Blue Mound felt the magnetism of those bits of yellow metal along with the rest of the world, and wild stories were told at singing-school and in harvest fields of the fortunes that awaited those who crossed the plains.

Lloyd Archer, eager, restless, and discontented, caught the fever among the first. Marg'et Ann listened to his plans, heartsore and helpless.

She had ceased to advise him. There was a tacit acknowledgment on her part that she had forfeited her right to influence his life in any way.

As for him, unconsciously jealous of the devotion to duty that made her precious to him and unable to solve the problem himself, he yet felt injured that she could not be true to him and to his ideal of her as well. If she had left the plain path and gone with him into the byways, his heart would have remained forever with the woman he had loved, and not with the woman who had so loved him; and yet he sometimes urged her to do this thing, so strange a riddle is the "way of a man with a maid."

Lloyd had indulged a hope which he could not mention to any one, least of all to Marg'et Ann, that the minister would marry again in due season. But nothing pointed to a fulfillment of this wish. The good man seemed far more interested in the abolition of slavery in the South than in the release of his daughter from bondage to her own flesh and blood, Lloyd said to himself, with the bitterness of youth. Indeed, the household had moved on with so little change in the comfort of its worthy head that a knowledge of Lloyd's wishes would have been quite as startling to the object of them as the young man's reasons for their indulgence.

The gold fever had seemed to the minister a moral disorder, calling for spiritual remedies, which he had not failed to administer in such quant.i.ty and of such strength as corresponded with the religious therapeutics of the day.

Marg'et Ann hinted of this when her lover came to her with his plans.

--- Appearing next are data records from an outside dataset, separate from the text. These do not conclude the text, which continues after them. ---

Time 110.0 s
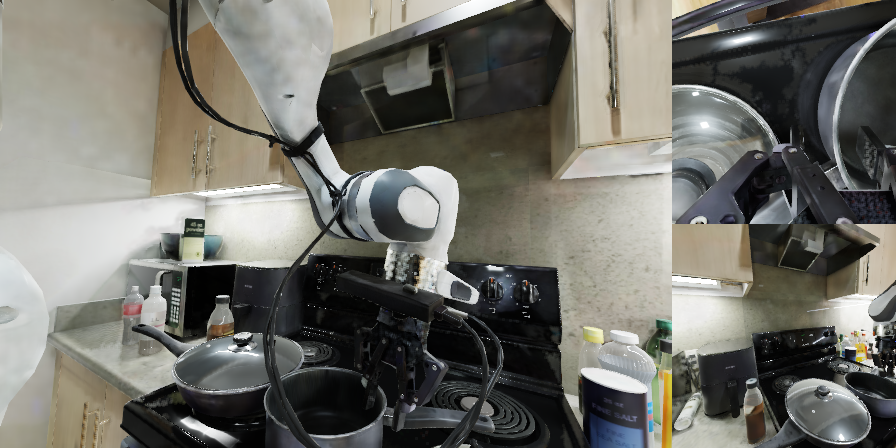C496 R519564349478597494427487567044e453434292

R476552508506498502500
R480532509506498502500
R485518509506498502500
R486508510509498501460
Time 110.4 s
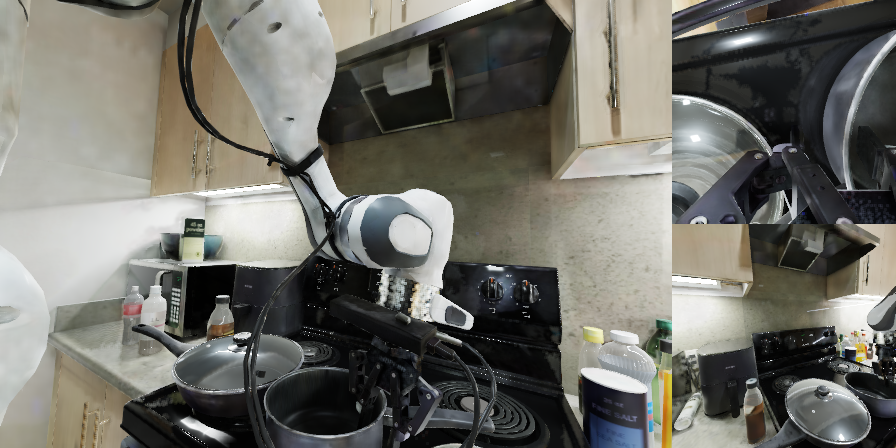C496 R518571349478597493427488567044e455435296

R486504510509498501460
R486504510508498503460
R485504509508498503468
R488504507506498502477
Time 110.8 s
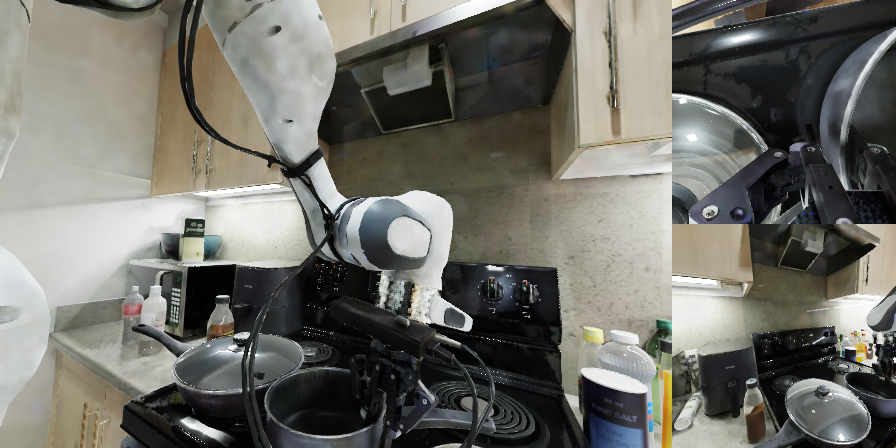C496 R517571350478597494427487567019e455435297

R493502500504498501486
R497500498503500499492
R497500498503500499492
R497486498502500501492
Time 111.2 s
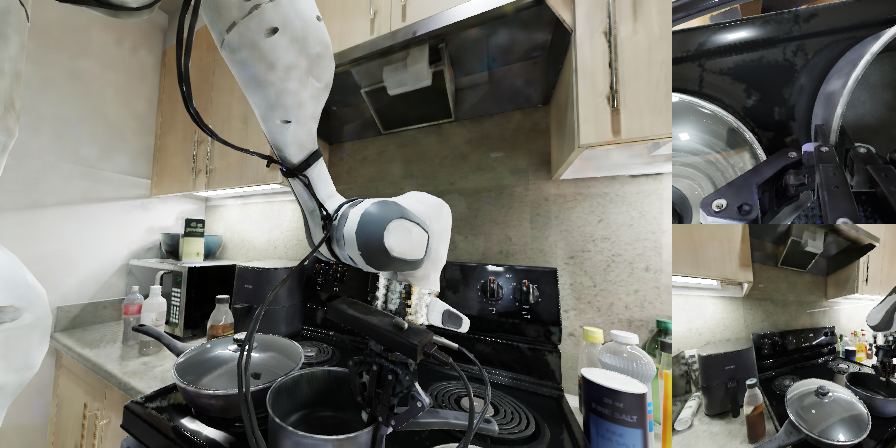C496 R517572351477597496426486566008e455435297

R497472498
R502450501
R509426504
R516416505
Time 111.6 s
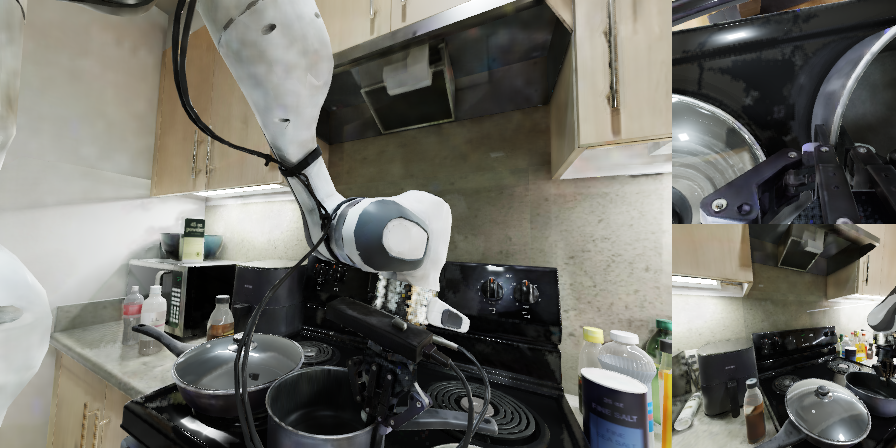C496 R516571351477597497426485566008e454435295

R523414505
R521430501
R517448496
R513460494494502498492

She was making soap, and although they stood on the windward side of the kettle, her eyes were red from the smoke of the hickory logs.

"Do you think it is just right, Lloyd?" she asked, stirring the unsavory concoction slowly with a wooden paddle. "Isn't it just a greed for gold, like gambling?"

Lloyd put both elbows on the top of the ash hopper and looked at her laughingly. He had on a straw hat lined with green calico, and his trousers were of blue jeans, held up by "galluses" of the same; but he was a handsome fellow, with sound white teeth and thick curling locks.

"I don't know as a greed for gold is any worse than a greed for corn,"

he said, trying to curb his voice into seriousness.

"But corn is useful--it is food--and, besides, you work for it." Marg'et Ann pushed her sunbonnet back and looked at him anxiously.

"Well, I've planted a good deal more corn than I expect to eat this year, and I was calculating to sell some of it for gold,--you wouldn't think that was wrong, would you, Marg'et Ann?"

"No, of course not; but some one will eat it,--it's useful," maintained the girl earnestly.

"I haven't found anything more useful than money yet," persisted the young man good-naturedly; "but if I come home from California with two or three bags full of gold, I'll buy up a township and raise corn by the wholesale,--that'll make it all right, won't it?"

Marg'et Ann laughed in spite of herself.

"You're such a case, Lloyd," she said, not without a note of admiration in her reproof.

When it came to the parting there was little said. Marg'et Ann hushed her lover's a.s.surances with her own, given amid blinding tears.

"I'll be just the same, Lloyd, no matter what happens, but I can't let you make any promises; it wouldn't be right. I can't expect you to wait for me. You must do whatever seems right to you; but there won't be any harm in my loving you,--at least as long as you don't care for anybody else."

The young man said what a young man usually says when he is looking into trustful brown eyes, filled with tears he has caused and cannot prevent, and at the moment, in the sharp pain of parting, the words of one were not more or less sincere than those of the other.